文素素很快就打消了去問秦諒的念頭,天子身子狀況,向來是機密大事。聖上駕崩只是早晚而已,秦諒對聖上極為忠誠,沒必要為了這點小事去為難他。
雖是如此,聖上駕崩的早與遲,關乎到豐裕行。
文素素要豐裕行!
太子妃從正廳回到菡萏院,羅嬤嬤雪紅一陣忙碌,伺候她洗漱更衣。
朝服分為褘衣鞠衣,冊封朝拜等大典上,需著褘衣。餘下的大場合,著鞠衣。
褘衣華麗,靛藍的織錦緞深衣,用金線繡著翟鳥紋,獨一份的尊貴,不宜經常下水浣洗。
羅嬤嬤生怕髒了皺了,小心翼翼捧著回屋放好。
雪紅正在低頭替太子妃挽著衣袖,突然,她手被甩開,太子妃如一陣疾風從她身邊經過,追上羅嬤嬤,扯下朝服往地上甩去。
羅嬤嬤被驚得雙目圓瞪,雙手做托舉狀,半晌都沒動彈。
雪紅亦傻了眼,平時太子妃雖嚴厲,一向端莊穩重,從未見她發過這般大的火。
太子妃胸脯上下起伏,不斷喘著粗氣。金線閃爍的光芒,刺得她雙目赤紅。
羅嬤嬤反應過來,手忙腳亂上前撿起褘衣,不敢用力拍打,拼命吹著沾上的灰。
「雪紅,快扶太子妃去歇著,太子妃累著了。」羅嬤嬤噗呲吹了幾口,急著去吩咐還楞在那裡的雪紅。
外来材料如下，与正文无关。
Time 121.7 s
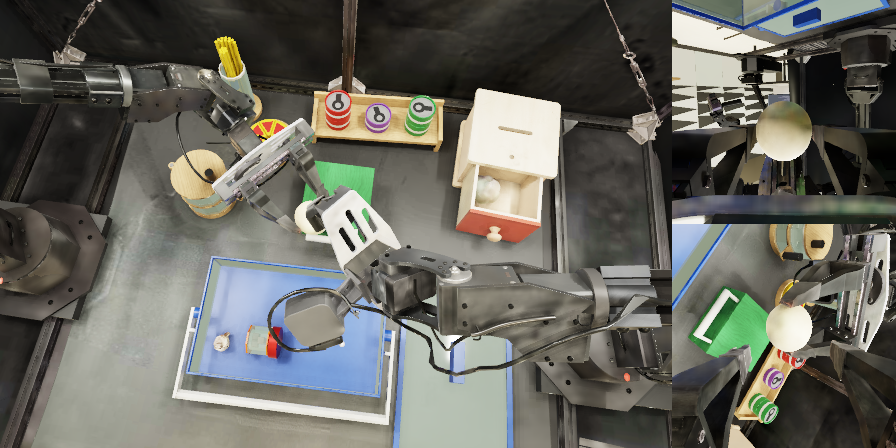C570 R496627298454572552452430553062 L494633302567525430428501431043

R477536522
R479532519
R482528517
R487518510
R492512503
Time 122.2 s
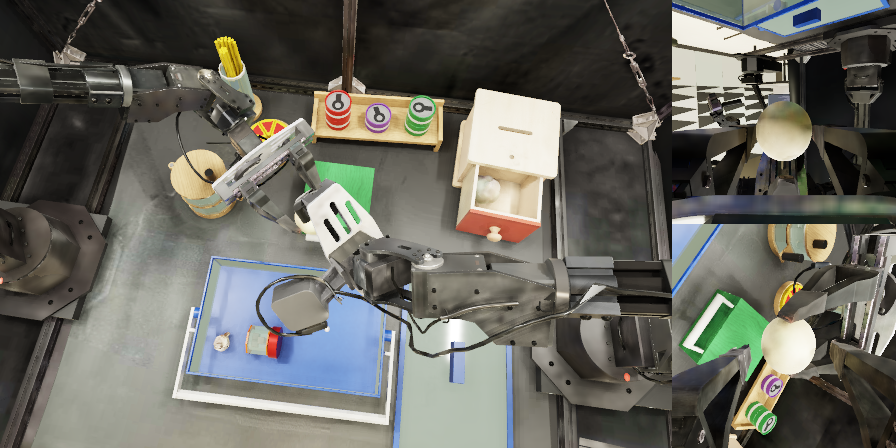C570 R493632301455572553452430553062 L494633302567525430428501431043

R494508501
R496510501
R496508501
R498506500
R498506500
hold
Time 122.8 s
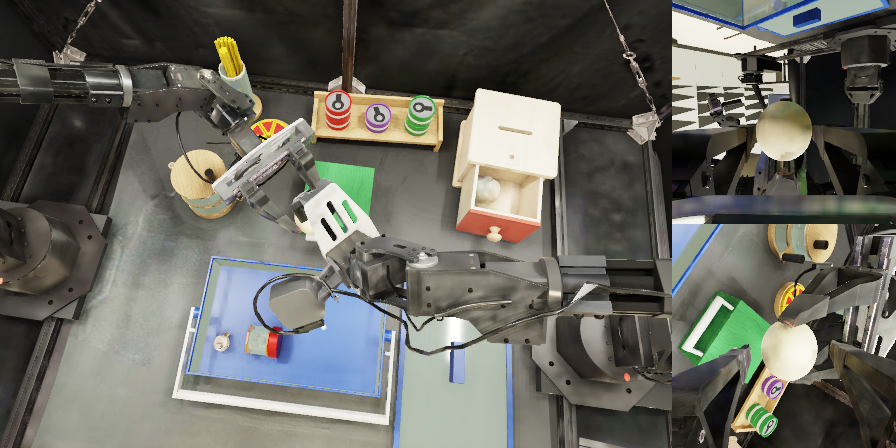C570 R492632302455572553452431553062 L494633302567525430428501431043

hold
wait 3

雪紅慌忙上前,試探著攙扶住太子妃的手臂,觸及間只剩一把骨頭的瘦弱手臂,雪紅莫名地心酸,哽咽勸道:「太子妃這些時日累著了,先好生歇歇吧。」
太子妃眼前陣陣發黑,她想了很多東西,又似乎什麼都沒想。雙眼乾澀到刺痛,她坐下來,低頭伏在塌背上,合上眼,眼眶溫熱,淚順著臉頰滑落。
雪紅看到太子妃瘦削的雙肩聳動,她扎著手,想要勸,卻不知如何開口,急得臉都白了。
羅嬤嬤放好褘衣走出來,雪紅見到了救星,忙上前拉住羅嬤嬤,朝太子妃指了指,又不敢說話,手亂搖亂比劃。
羅嬤嬤看得頭暈,她又氣又急,一把推開了雪紅。待來到太子妃身邊,剛喚了聲「太子妃」,便被太子妃嘶聲力竭的「滾」,嚇得將所有的話都趕緊吞了回去。
雪紅見羅嬤嬤都被訓斥,更不敢上前,朝羅嬤嬤打了個手勢。兩人躡手躡腳出了門,斥退丫鬟婆子,立在門外守著。
過了一會,羅嬤嬤不放心,偷偷掀開門帘朝屋內打量。
太子妃伏在那裡,許久都不曾動彈,也聽不到聲響,只有肩膀不時聳動。